The Department of Homeland Security should push federal agencies to implement stronger encryption practices for government websites visited by federal workers and everyday citizens alike, Sen. Ron Wyden says.
Despite significant improvements to government website encryption, some metadata is still transmitted insecurely, revealing the domain names of sites visited by users, Wyden, D-Ore., wrote to DHS Undersecretary Chris Krebs.
“Hackers can intercept or hijack the unprotected metadata, tricking users into visiting a malicious site or spying on their activities,” the Oct. 24 letter states.
When possible, DHS should require federal agencies to encrypt the online queries employees make to domain name system (DNS) servers, Wyden suggested. He also asked DHS to work with General Services Administration to make using an encrypted protocol extension a condition of selling web content delivery services to the government. The government can usher in broad industry adoption of that encrypted extension, known as ESNI, according to Wyden.

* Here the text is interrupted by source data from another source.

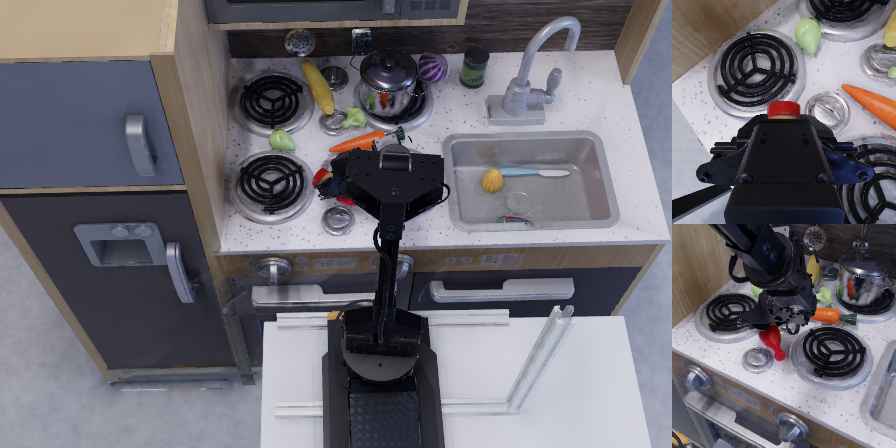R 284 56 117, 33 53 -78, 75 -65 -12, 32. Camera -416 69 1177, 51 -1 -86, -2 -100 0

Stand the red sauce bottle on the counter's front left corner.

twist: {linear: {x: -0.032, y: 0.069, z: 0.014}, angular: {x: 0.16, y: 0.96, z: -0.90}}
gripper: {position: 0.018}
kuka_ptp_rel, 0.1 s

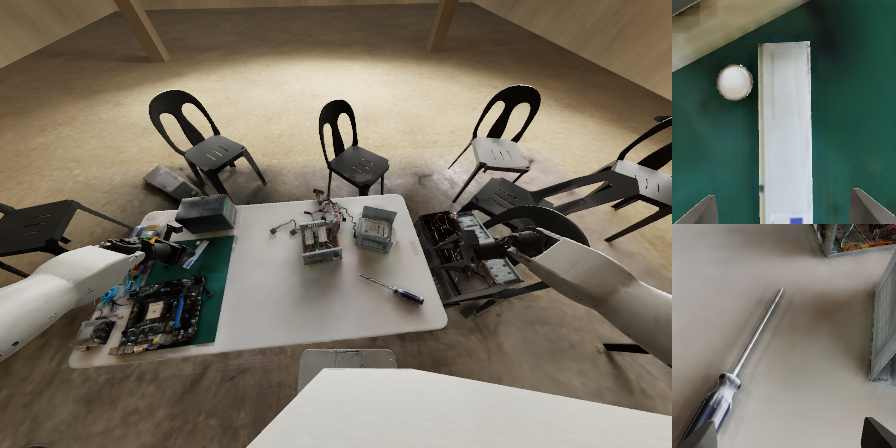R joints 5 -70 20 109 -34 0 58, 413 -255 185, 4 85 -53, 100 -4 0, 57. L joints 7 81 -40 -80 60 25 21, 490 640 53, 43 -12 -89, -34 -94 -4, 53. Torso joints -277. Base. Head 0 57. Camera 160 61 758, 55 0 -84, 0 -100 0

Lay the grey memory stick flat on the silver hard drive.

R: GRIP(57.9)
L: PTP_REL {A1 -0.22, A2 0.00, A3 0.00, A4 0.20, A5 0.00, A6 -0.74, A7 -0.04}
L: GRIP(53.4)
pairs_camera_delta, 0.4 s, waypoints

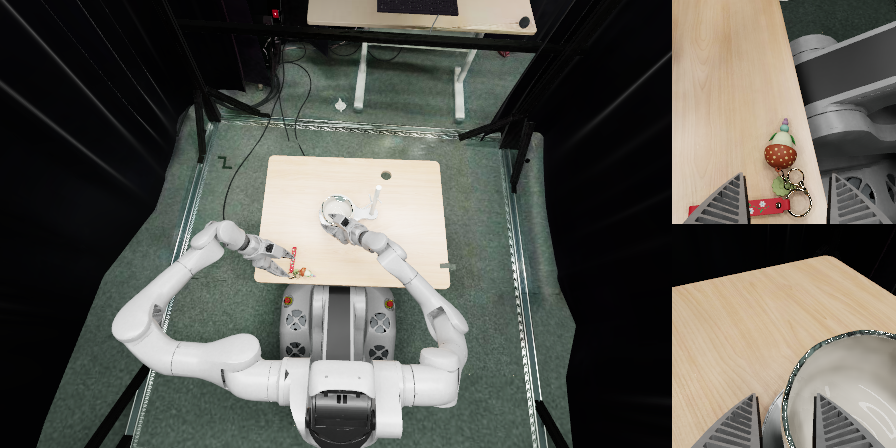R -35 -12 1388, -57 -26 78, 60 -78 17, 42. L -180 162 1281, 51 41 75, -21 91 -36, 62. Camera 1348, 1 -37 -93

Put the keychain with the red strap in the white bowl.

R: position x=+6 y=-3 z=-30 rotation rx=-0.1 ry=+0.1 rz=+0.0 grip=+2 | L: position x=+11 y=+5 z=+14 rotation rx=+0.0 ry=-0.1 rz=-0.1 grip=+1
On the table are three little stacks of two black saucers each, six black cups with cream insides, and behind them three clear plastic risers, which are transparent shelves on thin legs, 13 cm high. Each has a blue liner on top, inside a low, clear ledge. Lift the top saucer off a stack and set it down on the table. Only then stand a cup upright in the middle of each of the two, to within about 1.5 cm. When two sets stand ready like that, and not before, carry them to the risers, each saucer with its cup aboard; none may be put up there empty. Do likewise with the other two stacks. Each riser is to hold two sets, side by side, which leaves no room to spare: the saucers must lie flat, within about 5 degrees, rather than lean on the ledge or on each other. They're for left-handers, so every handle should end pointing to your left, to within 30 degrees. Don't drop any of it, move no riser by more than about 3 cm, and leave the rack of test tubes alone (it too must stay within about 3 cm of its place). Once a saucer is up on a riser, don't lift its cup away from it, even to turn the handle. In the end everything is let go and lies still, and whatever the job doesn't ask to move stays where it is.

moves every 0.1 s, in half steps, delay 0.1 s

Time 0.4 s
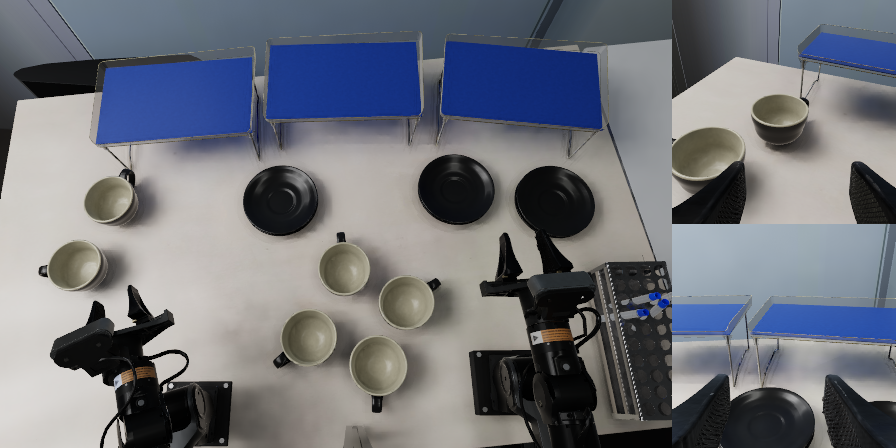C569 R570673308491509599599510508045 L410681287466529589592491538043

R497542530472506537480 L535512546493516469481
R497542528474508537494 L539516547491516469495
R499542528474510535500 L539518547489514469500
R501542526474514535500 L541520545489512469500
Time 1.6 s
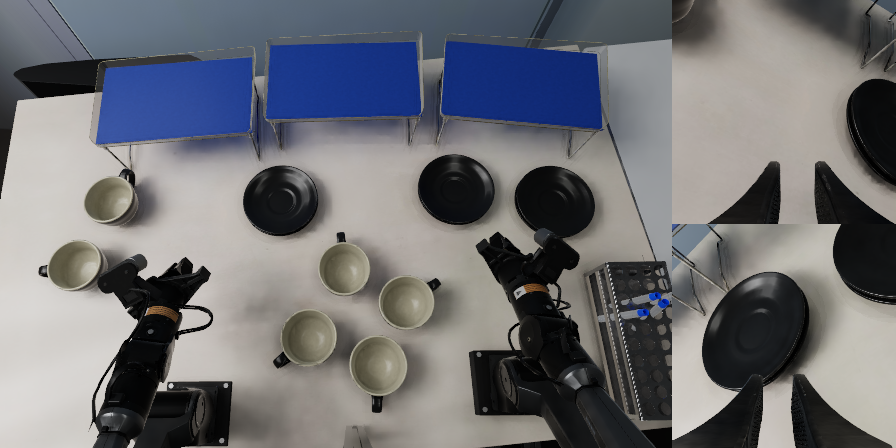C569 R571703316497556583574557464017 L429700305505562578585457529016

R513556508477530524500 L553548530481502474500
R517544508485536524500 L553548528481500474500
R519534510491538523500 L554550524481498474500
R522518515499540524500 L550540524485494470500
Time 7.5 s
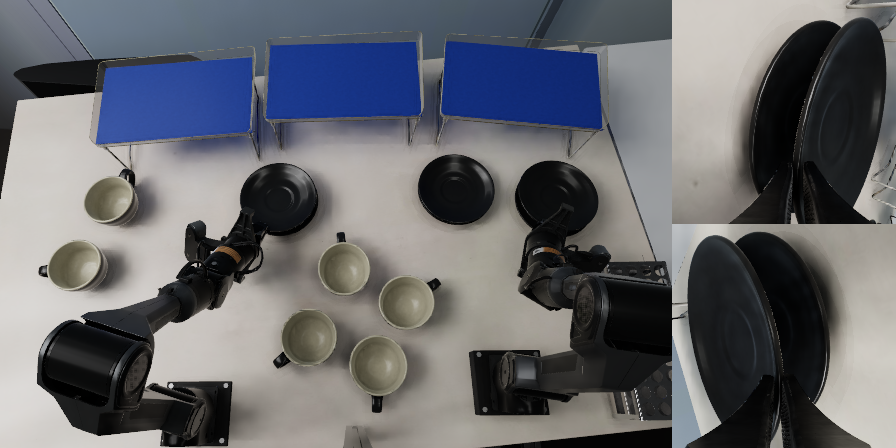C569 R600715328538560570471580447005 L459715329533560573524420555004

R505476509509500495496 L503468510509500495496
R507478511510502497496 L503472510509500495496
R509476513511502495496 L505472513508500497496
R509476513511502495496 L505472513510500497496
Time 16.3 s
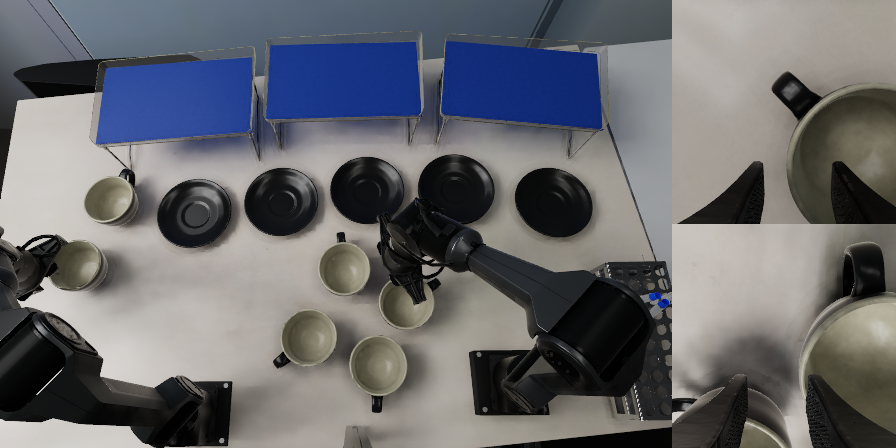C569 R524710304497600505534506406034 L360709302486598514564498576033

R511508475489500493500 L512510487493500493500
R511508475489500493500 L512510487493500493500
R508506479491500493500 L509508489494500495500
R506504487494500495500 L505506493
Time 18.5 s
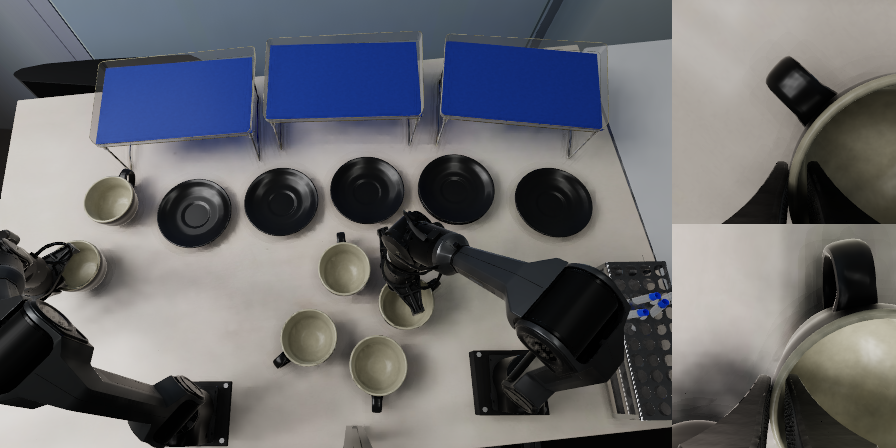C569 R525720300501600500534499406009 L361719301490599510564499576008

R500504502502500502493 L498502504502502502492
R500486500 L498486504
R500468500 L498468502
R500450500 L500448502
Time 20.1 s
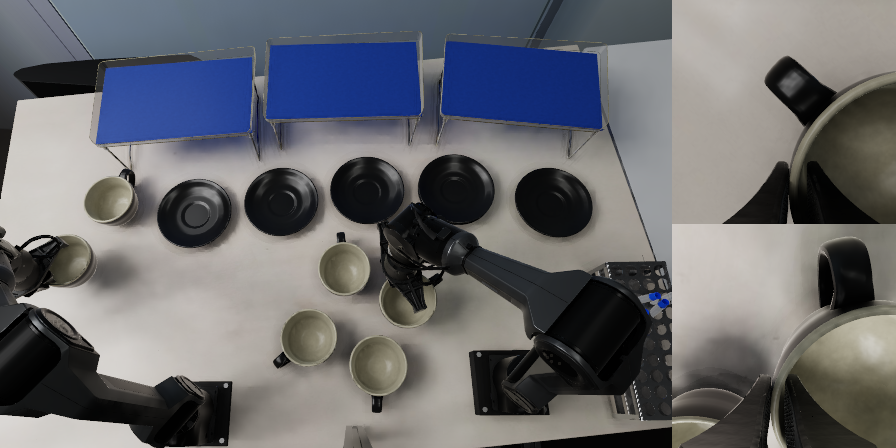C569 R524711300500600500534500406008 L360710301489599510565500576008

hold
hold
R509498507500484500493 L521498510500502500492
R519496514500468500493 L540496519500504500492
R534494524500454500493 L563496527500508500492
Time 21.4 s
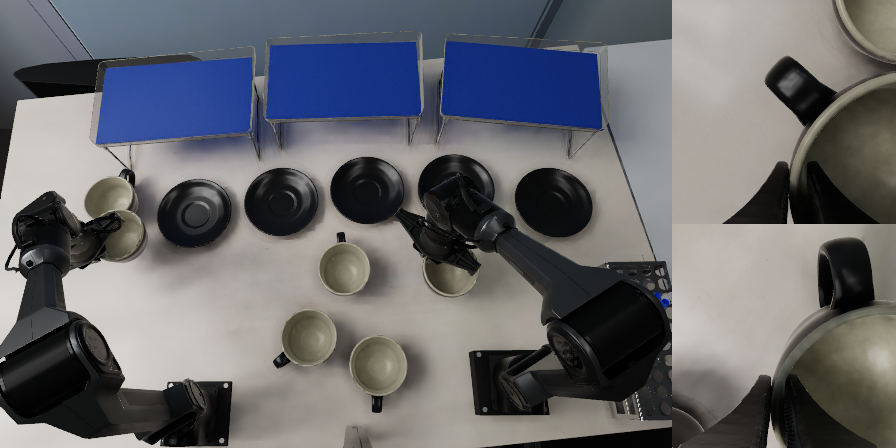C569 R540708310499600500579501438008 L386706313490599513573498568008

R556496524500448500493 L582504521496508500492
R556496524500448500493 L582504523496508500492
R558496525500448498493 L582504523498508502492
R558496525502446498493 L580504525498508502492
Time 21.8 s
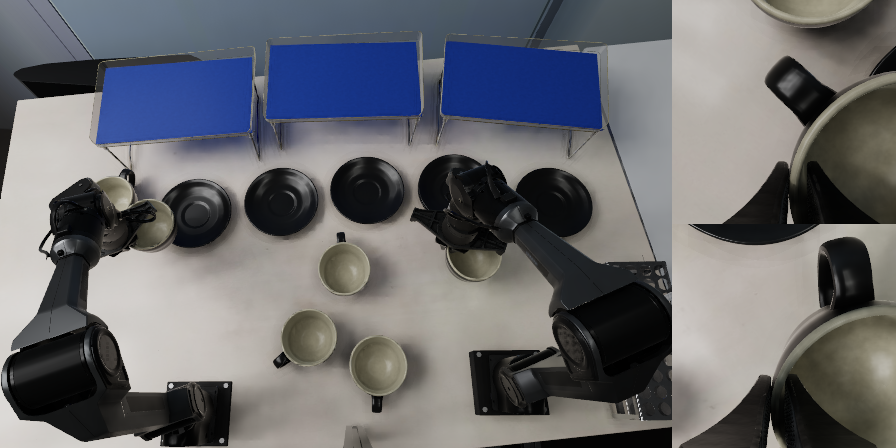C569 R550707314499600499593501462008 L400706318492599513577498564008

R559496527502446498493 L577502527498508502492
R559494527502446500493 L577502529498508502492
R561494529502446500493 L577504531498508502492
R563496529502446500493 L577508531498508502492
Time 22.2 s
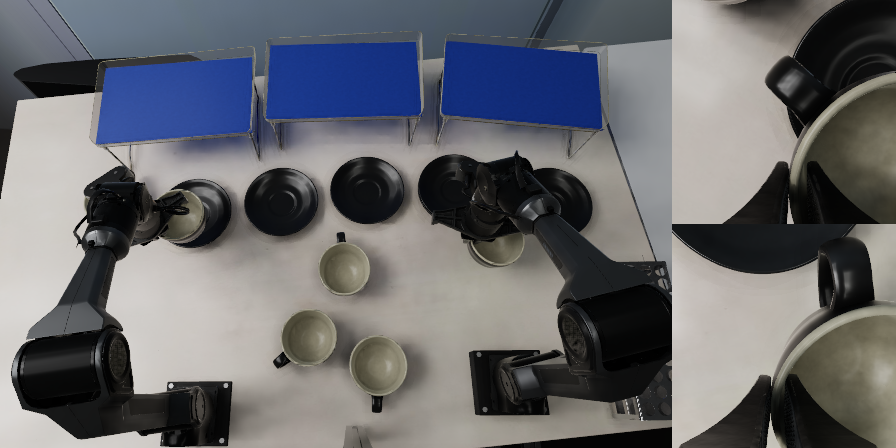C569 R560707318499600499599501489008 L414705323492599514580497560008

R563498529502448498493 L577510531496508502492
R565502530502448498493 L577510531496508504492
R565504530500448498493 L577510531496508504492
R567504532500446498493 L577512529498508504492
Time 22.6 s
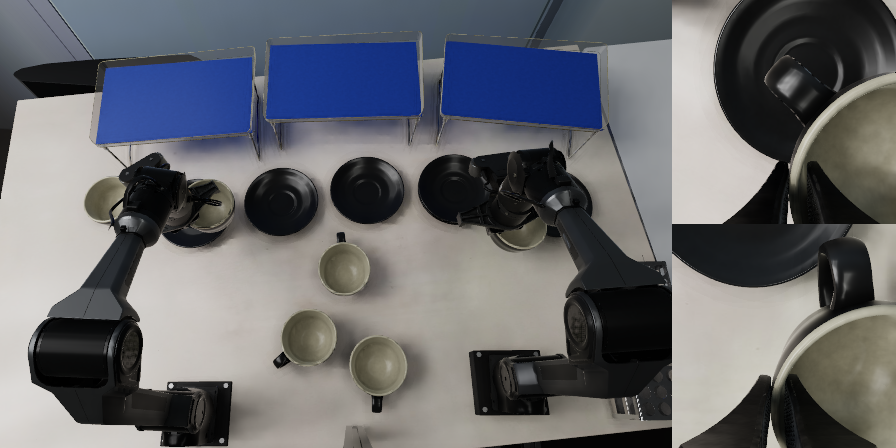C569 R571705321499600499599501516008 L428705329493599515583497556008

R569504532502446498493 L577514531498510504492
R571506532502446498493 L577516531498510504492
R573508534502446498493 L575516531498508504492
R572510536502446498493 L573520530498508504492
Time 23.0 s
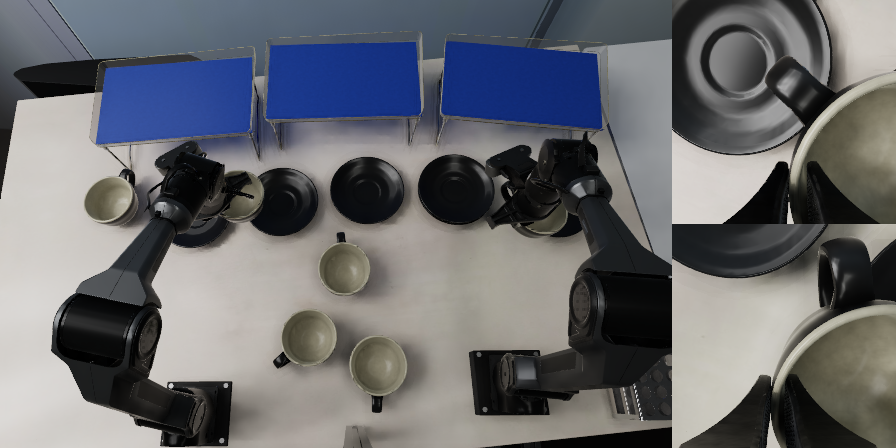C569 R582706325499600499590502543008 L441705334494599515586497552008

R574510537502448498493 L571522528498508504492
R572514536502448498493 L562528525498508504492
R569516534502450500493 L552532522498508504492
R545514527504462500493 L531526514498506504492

When cybersecurity vendor Cloudflare rolled out ESNI last month, the Electronic Frontier Foundation, a digital privacy advocacy, said the tool “will give a huge boost to the goal of reducing what other people know about what you do online.”
As an example of DHS’s ability to prod agencies toward strong cybersecurity policies, Wyden cited a directive the department issued last year for agencies to encrypt website data. “Requiring agencies to protect metadata with encrypted DNS and ESNI is the next logical step,” he wrote.
The letter also highlights the possibility of agencies addressing encryption issues in-house or contracting a solution out. “Federal agencies should protect DNS data either by operating their own encrypted DNS servers, or using private encrypted DNS services, provided that they meet rigorous cybersecurity and privacy standards,” Wyden wrote.
Wyden asked for an “affirmative response” from Krebs within 60 days.
Gizmodo was first to report on the letter.